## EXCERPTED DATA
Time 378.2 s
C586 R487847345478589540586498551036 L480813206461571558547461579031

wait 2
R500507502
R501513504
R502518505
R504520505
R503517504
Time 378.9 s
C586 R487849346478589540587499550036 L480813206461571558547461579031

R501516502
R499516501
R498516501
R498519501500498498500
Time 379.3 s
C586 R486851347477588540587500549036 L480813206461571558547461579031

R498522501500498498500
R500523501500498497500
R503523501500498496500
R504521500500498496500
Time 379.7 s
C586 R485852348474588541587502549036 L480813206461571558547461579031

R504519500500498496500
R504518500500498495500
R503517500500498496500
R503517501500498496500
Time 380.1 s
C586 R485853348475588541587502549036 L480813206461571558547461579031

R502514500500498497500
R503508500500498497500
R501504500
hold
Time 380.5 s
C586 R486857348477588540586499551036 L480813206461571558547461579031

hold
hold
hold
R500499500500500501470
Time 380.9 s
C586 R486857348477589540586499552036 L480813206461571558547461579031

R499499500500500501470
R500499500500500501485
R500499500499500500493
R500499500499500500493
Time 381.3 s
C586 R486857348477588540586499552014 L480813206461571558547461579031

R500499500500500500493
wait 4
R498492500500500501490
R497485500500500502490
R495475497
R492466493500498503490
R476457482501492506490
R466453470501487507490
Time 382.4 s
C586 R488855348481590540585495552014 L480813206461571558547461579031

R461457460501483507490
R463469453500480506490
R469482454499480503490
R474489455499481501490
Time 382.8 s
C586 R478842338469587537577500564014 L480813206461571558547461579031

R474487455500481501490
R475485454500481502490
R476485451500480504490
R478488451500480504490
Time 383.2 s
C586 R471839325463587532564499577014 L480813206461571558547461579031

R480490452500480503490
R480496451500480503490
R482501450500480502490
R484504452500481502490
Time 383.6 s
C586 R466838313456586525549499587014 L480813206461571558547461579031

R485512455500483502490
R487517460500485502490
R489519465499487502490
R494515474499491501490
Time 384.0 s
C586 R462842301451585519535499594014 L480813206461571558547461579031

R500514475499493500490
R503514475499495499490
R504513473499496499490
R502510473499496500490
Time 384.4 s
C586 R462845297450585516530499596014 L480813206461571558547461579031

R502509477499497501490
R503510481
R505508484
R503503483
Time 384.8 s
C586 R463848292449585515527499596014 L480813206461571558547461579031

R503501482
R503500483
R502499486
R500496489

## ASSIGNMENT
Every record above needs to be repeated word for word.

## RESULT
Time 378.2 s
C586 R487847345478589540586498551036 L480813206461571558547461579031

wait 2
R500507502
R501513504
R502518505
R504520505
R503517504
Time 378.9 s
C586 R487849346478589540587499550036 L480813206461571558547461579031

R501516502
R499516501
R498516501
R498519501500498498500
Time 379.3 s
C586 R486851347477588540587500549036 L480813206461571558547461579031

R498522501500498498500
R500523501500498497500
R503523501500498496500
R504521500500498496500
Time 379.7 s
C586 R485852348474588541587502549036 L480813206461571558547461579031

R504519500500498496500
R504518500500498495500
R503517500500498496500
R503517501500498496500
Time 380.1 s
C586 R485853348475588541587502549036 L480813206461571558547461579031

R502514500500498497500
R503508500500498497500
R501504500
hold
Time 380.5 s
C586 R486857348477588540586499551036 L480813206461571558547461579031

hold
hold
hold
R500499500500500501470
Time 380.9 s
C586 R486857348477589540586499552036 L480813206461571558547461579031

R499499500500500501470
R500499500500500501485
R500499500499500500493
R500499500499500500493
Time 381.3 s
C586 R486857348477588540586499552014 L480813206461571558547461579031

R500499500500500500493
wait 4
R498492500500500501490
R497485500500500502490
R495475497
R492466493500498503490
R476457482501492506490
R466453470501487507490
Time 382.4 s
C586 R488855348481590540585495552014 L480813206461571558547461579031

R461457460501483507490
R463469453500480506490
R469482454499480503490
R474489455499481501490
Time 382.8 s
C586 R478842338469587537577500564014 L480813206461571558547461579031

R474487455500481501490
R475485454500481502490
R476485451500480504490
R478488451500480504490
Time 383.2 s
C586 R471839325463587532564499577014 L480813206461571558547461579031

R480490452500480503490
R480496451500480503490
R482501450500480502490
R484504452500481502490
Time 383.6 s
C586 R466838313456586525549499587014 L480813206461571558547461579031

R485512455500483502490
R487517460500485502490
R489519465499487502490
R494515474499491501490
Time 384.0 s
C586 R462842301451585519535499594014 L480813206461571558547461579031

R500514475499493500490
R503514475499495499490
R504513473499496499490
R502510473499496500490
Time 384.4 s
C586 R462845297450585516530499596014 L480813206461571558547461579031

R502509477499497501490
R503510481
R505508484
R503503483
Time 384.8 s
C586 R463848292449585515527499596014 L480813206461571558547461579031

R503501482
R503500483
R502499486
R500496489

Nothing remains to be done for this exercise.